Fairham is a suburb and planned community in the borough of Rushcliffe in Nottinghamshire. Described as an urban extension of Nottingham, it is located directly to the south of Clifton and roughly 4.5 mi south-west of Nottingham's city centre and is set to be approximately 245.2 ha in area.

== History ==
The earliest mentions of Fairham were in Rushcliffe Borough Council's local plan, adopted during December 2014, where it was simply referred to as a "sustainable urban extension" to the south of Clifton. The outline planning permission for Fairham, under the working title "Fairham Pastures", was granted by the council on 25 January 2018 as part of a scheme to create up to 13,500 new homes by 2028, with the suburb providing 3,000. Plans for a nearby business park were also approved in addition. Fairham's name is borrowed from the Fairham Brook, a tributary east of the suburb.

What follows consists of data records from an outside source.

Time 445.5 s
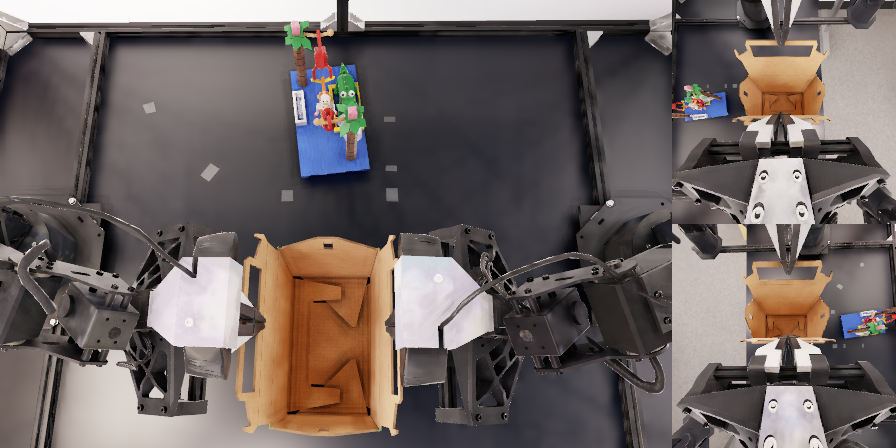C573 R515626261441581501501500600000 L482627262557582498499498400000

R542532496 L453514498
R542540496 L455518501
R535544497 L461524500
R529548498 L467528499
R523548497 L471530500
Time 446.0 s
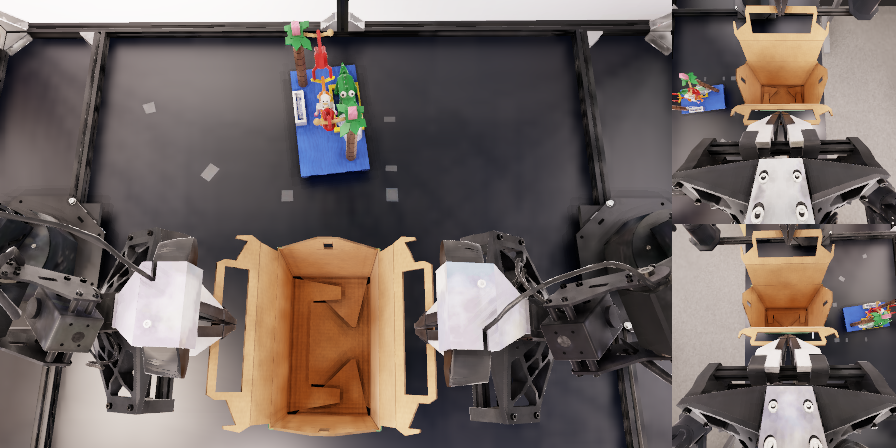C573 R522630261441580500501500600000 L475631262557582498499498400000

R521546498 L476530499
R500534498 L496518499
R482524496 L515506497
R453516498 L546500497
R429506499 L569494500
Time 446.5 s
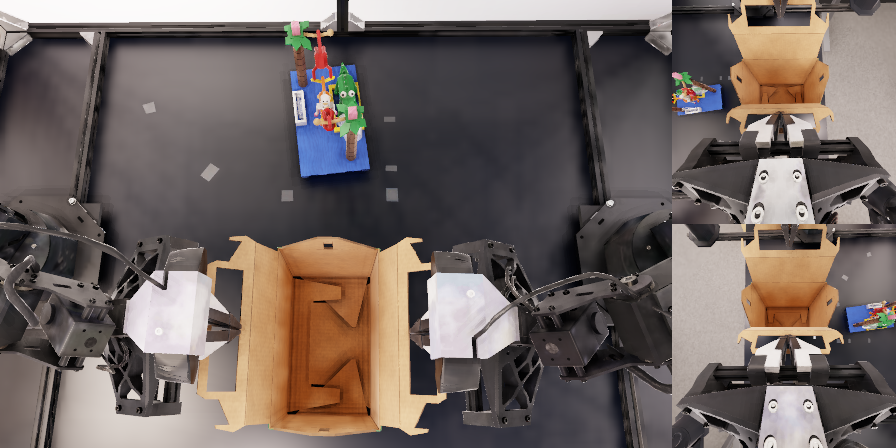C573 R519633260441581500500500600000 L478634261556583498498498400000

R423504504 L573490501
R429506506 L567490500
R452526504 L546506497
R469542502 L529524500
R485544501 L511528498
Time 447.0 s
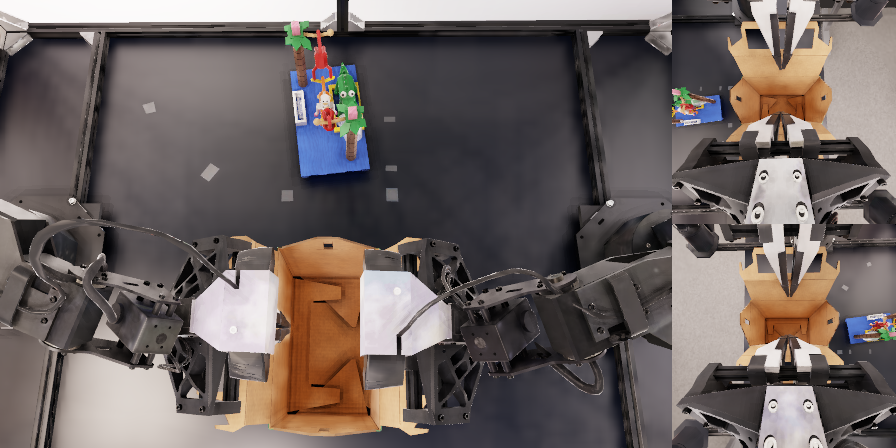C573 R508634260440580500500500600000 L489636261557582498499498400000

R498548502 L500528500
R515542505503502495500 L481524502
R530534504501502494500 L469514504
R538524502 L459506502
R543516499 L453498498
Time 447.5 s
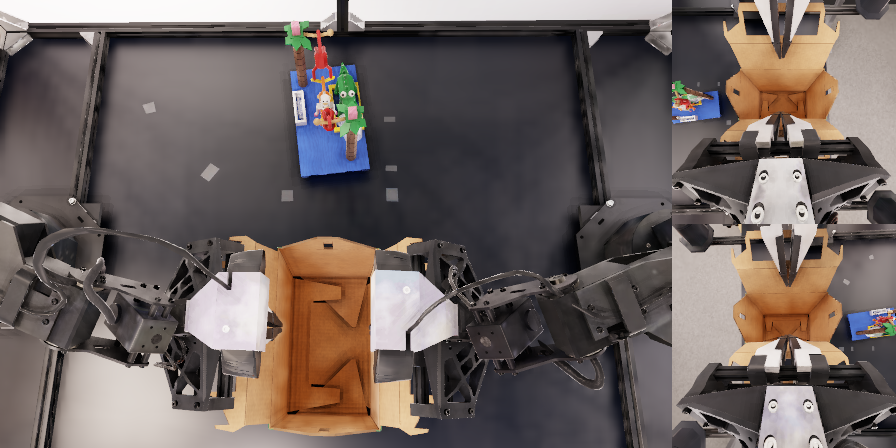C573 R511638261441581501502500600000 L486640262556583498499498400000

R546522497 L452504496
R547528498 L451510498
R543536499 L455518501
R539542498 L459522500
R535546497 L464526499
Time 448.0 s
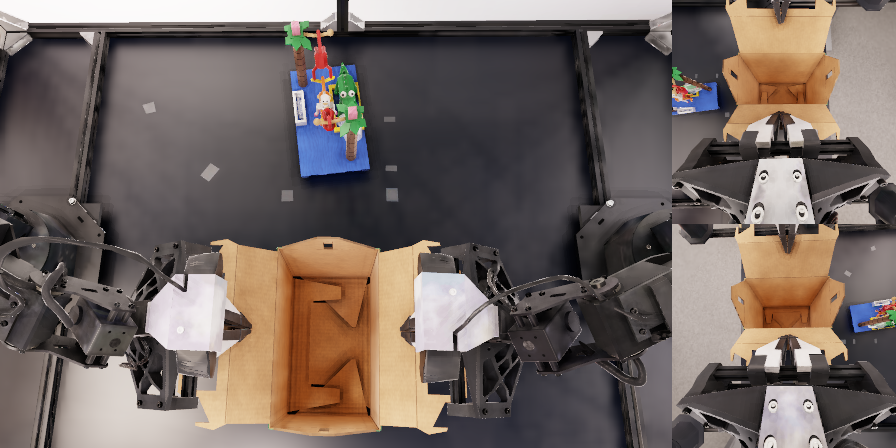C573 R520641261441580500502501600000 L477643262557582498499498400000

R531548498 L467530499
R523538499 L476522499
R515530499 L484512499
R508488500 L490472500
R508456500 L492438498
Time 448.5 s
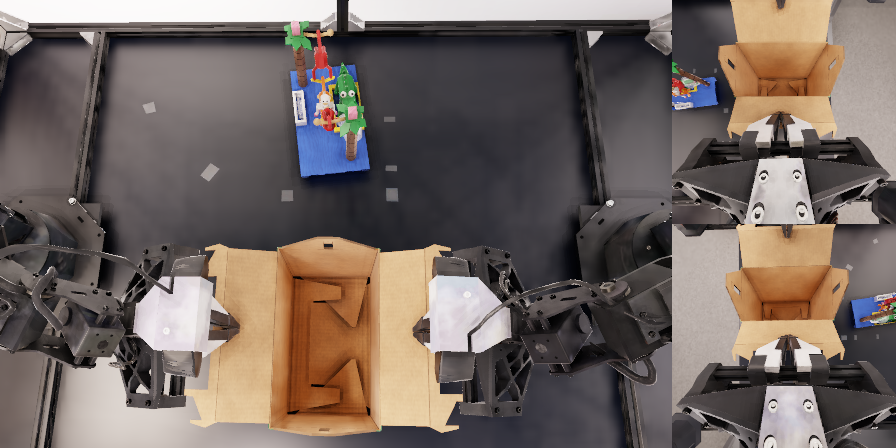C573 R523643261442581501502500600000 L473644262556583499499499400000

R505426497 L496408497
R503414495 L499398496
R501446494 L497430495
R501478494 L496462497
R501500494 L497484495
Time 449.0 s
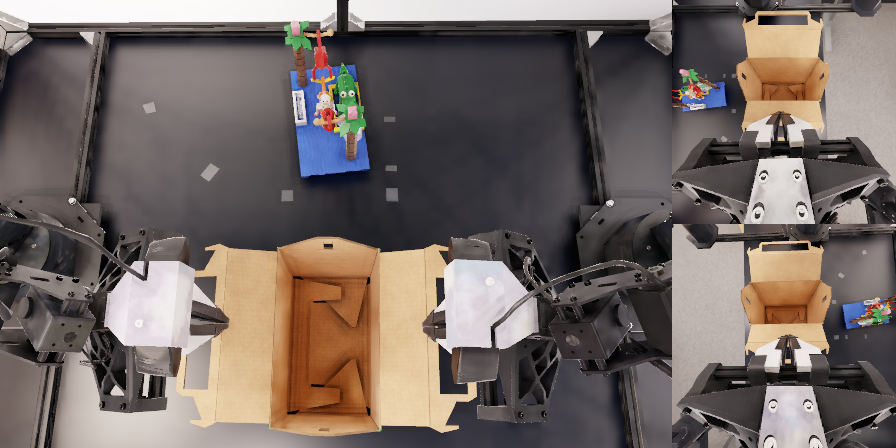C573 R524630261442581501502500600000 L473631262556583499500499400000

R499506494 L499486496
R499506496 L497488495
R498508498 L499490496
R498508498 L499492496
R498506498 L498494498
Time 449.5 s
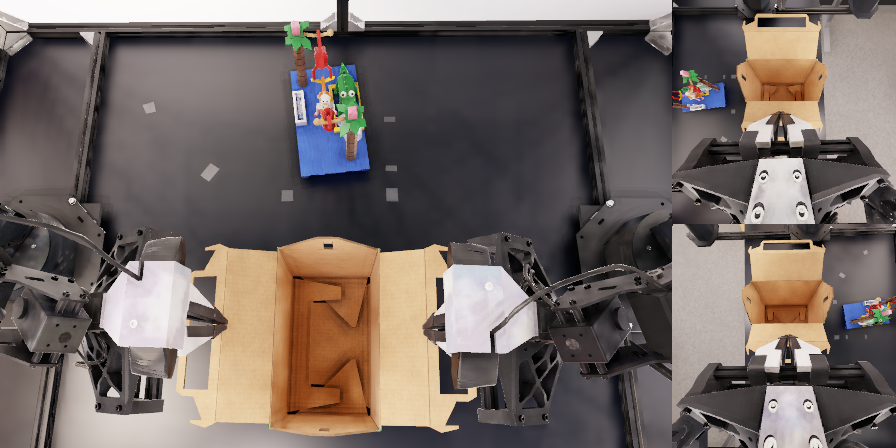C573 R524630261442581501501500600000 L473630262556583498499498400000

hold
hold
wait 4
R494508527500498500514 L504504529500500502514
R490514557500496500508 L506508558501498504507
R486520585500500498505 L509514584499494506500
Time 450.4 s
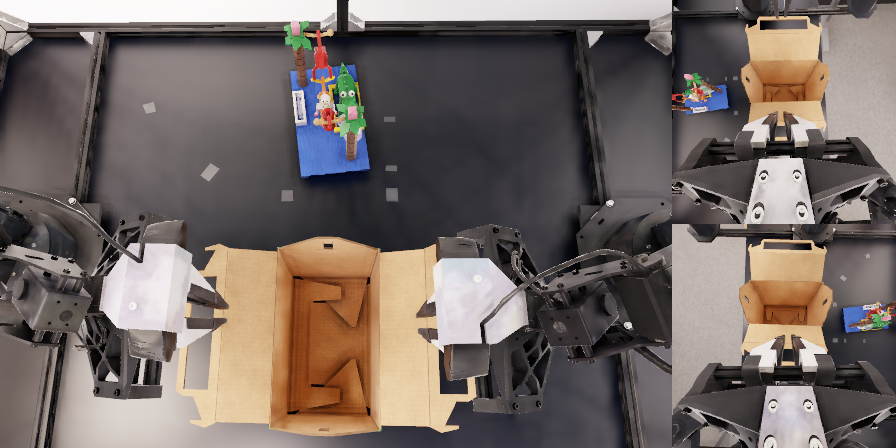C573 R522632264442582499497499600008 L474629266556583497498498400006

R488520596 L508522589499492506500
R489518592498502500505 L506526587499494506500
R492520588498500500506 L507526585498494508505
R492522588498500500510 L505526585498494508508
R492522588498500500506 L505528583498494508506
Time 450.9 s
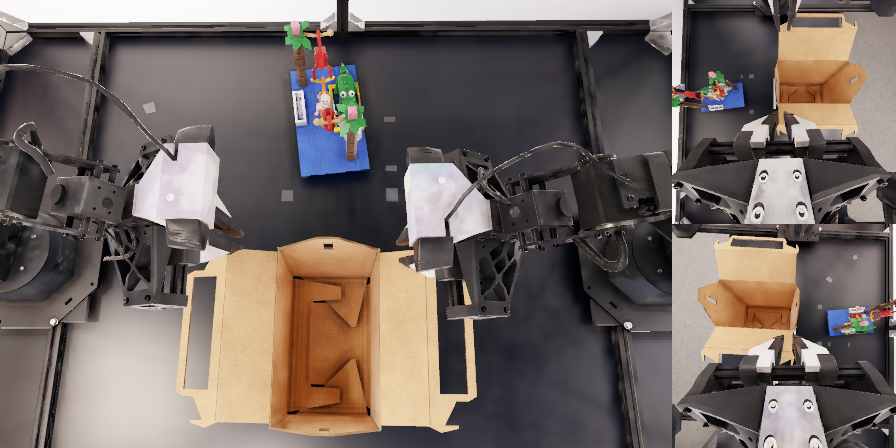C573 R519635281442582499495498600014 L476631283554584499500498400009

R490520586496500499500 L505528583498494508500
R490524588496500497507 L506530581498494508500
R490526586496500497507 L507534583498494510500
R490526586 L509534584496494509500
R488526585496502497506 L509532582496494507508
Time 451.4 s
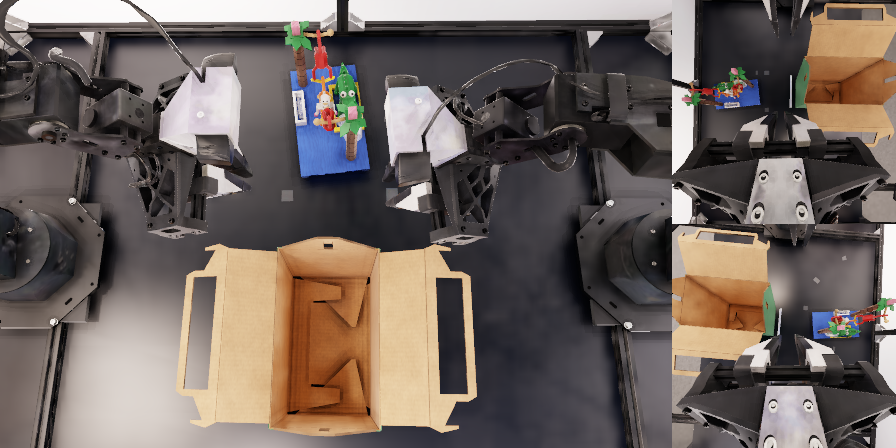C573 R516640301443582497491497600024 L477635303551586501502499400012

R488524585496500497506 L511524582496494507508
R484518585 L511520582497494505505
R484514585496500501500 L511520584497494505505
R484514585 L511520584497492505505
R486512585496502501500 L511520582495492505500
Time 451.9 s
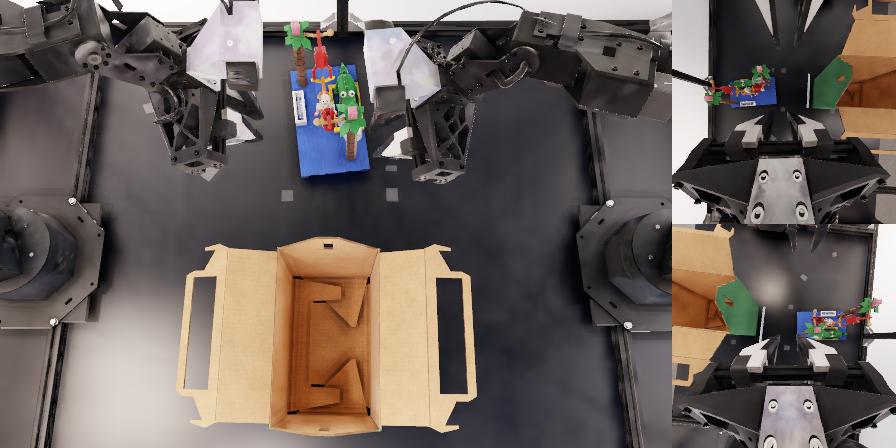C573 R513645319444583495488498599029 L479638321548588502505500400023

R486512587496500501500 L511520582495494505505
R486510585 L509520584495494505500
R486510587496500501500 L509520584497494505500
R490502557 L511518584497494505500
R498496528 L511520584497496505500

Development began in 2020, led by Homes England and Clowes Developments with ADAM Architecture serving as the site's urban designer, with the first houses built in early 2024. The suburb is expected to cost around £800 million to construct in its entirety.

On 7 June 2025, Rushcliffe Borough Council consulted residents within the Barton in Fabis civil parish on whether Fairham should become its own civil parish, with 97% of respondents agreeing. The borough council unanimously voted for the creation of the new council for Fairham on 5 March 2026; the parish is expected to be formed prior to the 2027 United Kingdom local elections, where the council's first elections are expected to take place.

==Transport==
Fairham is primarily served by Nottingham City Transport's '1' bus route. The route previously operated along Nottingham Road, but would be permanently rerouted to operate along Fairham Way from 14 April 2025 in conjunction with the road opening to the public and Nottingham Road being closed for long-term construction works.

A short extension of the Nottingham Express Transit beyond Clifton South into Fairham was being investigated by mid-2018. In March 2025, the East Midlands Combined County Authority approved £300,000 for a feasibility study into potential expansions for the transit, with the suburb being one of the possible candidates.